The same symbol would be used for EUCI (and other Eucalypts e.g. EUSI
- Eucalyptus sideroxylon - and a number of other plants would
share the same block symbol). The symbols would be drawn full size in
mm with an expected canopy diameter at 10 years. Each symbol has one
attribute (for code) associated with it. This attribute will be a
hidden attribute with pre-set value of XXXX. A layer convention
proposed by the American Institute of Architects will be used - the
symbol will be created on a layer L-PLNT.
The
symbol will be placed in the drawing at a scale of 1.0.
(Version
2 of the application will vary the scale around 1.0 (by 10-15%) to
get some variety in symbol diameter in the landscape plan).
The
code (EUCI in this example) is placed as a hidden attribute in the
landscape plan.
The
block is drawn in such a way that shadowing can be applied at a
nominated sun angle for effect.
If
the drafter does not wish to identify the code for the plant at this
early stage, the application simply draws a circle of 'standard' diameter
for the selected height.
Toolbar
item 2: Label the plant
A
second AutoLISP program is run (again from the toolbar) which extracts
the code data from the stored attribute and allows the drafter to
position the label identifying the plan anywhere in the drawing.
If
the symbol has not been identified, the user is now given the
opportunity to do so.
This
program will allow a group of circles in an adjacent clump being
labelled (say) EUCI (4 OFF).
Toolbar
item 3: Apply shadowing
This
AutoLISP program has already been written. provided that the plant
symbol has been drawn correctly, the user can nominate a direction for
the sun and a shade edge is drawn on the symbol.
Toolbar
item 4: Flag those symbols not yet tagged.
This
application identifies those symbols that have not yet been identified
with a CODE. These will all have the hidden attribute set at XXXX.
Toolbar
item 5: Extract a plant schedule.
This
item interrogates the drawing, flags any symbols not yet coded and if
there are none, generates a plant schedule in the form of a block. The
application totals the number of each individual plants of each code
and gets botanical name, common name, height, etc. from the original
database text file. This information is placed as a block at the
bottom of the drawing sheet.
The
application needs to be designed in such a way that it can be run
again if new plants are inserted into the CAD plan. The block
containing the (original) schedule would be removed each time this
occurred and the new one put in its place.
4.
Base information and testing
Sufficient
data needs to be provided in order to develop and test the application.
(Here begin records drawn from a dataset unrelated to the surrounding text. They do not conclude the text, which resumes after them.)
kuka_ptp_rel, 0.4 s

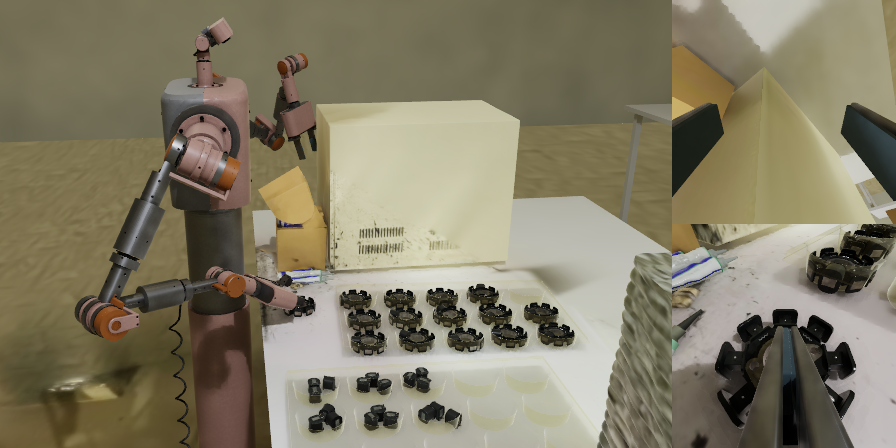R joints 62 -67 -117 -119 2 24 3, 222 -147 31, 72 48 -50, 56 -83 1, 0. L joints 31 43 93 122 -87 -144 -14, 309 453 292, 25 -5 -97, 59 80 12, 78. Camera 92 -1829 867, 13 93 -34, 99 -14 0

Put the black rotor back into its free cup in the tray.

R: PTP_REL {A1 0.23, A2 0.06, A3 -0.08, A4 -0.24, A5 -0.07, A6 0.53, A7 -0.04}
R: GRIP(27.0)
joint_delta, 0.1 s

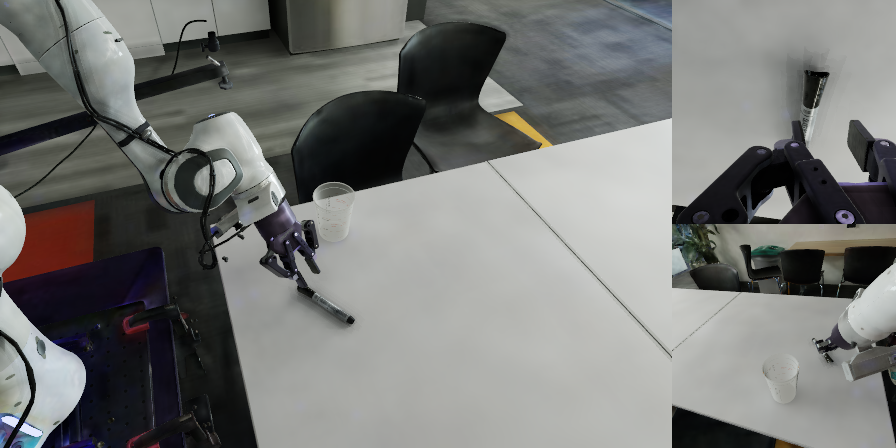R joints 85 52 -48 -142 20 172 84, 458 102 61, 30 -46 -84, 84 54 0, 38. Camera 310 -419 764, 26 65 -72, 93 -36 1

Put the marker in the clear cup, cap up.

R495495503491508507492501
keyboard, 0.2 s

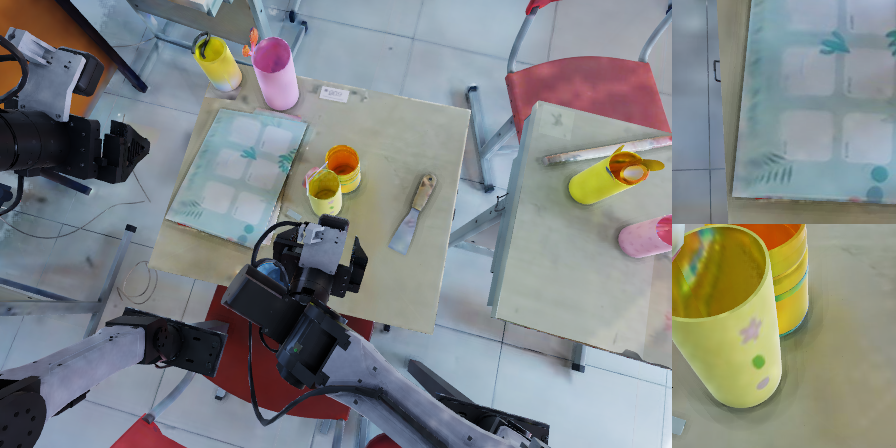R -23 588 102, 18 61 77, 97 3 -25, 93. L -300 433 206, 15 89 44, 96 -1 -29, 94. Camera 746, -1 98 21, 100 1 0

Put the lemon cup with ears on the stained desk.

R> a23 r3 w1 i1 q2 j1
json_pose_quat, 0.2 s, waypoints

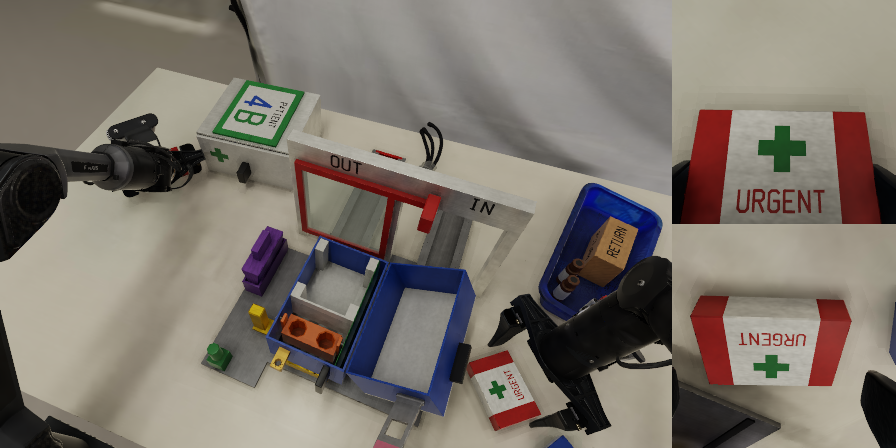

These data should include:
CAD
Drawing sheets containing a typical schedule block with approved field
data (number, code, botanical name, height etc.).
CAD
drawing of a typical landscape plan which meets specification for
presentation.
Copies
of CAD standard that the company works to.
Copies
of a typical database with sufficient entries >100 to enable
sufficient testing.
CAD
block library of tree and plant symbols.
Creating
blocks for landscape design work.
Start a new drawing.
Choose
the start from scratch option.
Make sure that
to create the block in tiled model space, not paper space. Set
the layer at L-PLNT, colour BYLAYER. Use
the circle command to draw a
tree. The circle will centred on a Cartesian coordinate of 0,0
with an appropriate diameter (of course you need to
be aware if you are working in meters or millimeters - we want
mm). Place a
marker in the centre of the circle as shown in the figure below. Just
draw two intersecting lines. These should cross at 0,0 and be of an
appropriate size.
An aside
We
could have used the POINT command. However, the point will not necessarily show properly. You need to change the pdsize system variable
which controls the size of the point figures (except
for pdmode values of 0 and 1). A pdsize setting of 0 generates the point at 5
percent of the graphics area height (default). A positive pdsize
value specifies an absolute size for the point figures. A negative value
is interpreted as a percentage of the viewport size. The size of all
points is re-calculated when the drawing is regenerated. Set the pdsize to be 100 units.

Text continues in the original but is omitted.